Or All the Seas with Oysters
- Cover of first edition
- Author: Avram Davidson
- Cover artist: Richard M. Powers
- Language: English
- Genre: Fantasy, science fiction
- Publisher: Berkley Medallion
- Publication date: 1962
- Publication place: United States
- Media type: Print (paperback)
- Pages: 176 pp.
- OCLC: 07261881
- LC Class: PS3554.A924 O7 1962

= Or All the Seas with Oysters (collection) =

1962 collection of short stories by Avram Davidson

Or All the Seas with Oysters is a collection of fantasy and science fiction short stories, written by Avram Davidson.
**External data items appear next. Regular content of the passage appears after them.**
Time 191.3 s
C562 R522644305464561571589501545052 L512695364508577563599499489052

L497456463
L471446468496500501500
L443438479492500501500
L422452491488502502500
It was first published in paperback by Berkley Medallion in 1962. The first hardcover edition was issued by White Lion in January 1976, and a second paperback edition by Pocket Books in December of the same year. An ebook edition was published by Gateway/Orion in August 2012.

==Summary==
The book collects eighteen novelettes and short stories by the author.

==Contents==
- "Or All the Seas with Oysters"
- "Up the Close and Doun the Stair"
- "Now Let Us Sleep"
- "The Grantha Sighting"
- "Help! I Am Dr. Morris Goldpepper"
- "The Sixth Season"
- "Negra Sum"
- "Or the Grasses Grow"
- "My Boy Friend's Name Is Jello"
- "The Golem"
- "Summerland"
- "King's Evil"
- "Great is Diana"
- "I Do Not Hear You, Sir"
- "Author, Author"
- "Dagon"
- "The Montavarde Camera"
- "The Woman Who Thought She Could Read"

==Reception==
The collection was reviewed by P. Schuyler Miller in Analog Science Fact -> Science Fiction, February 1963, Michael Bishop in Delap's F & SF Review, March-April 1978, and Everett F. Bleiler in The Guide to Supernatural Fiction, 1983.

==Awards==
The collection's title story won the 1958 Hugo Award for Best Short Story.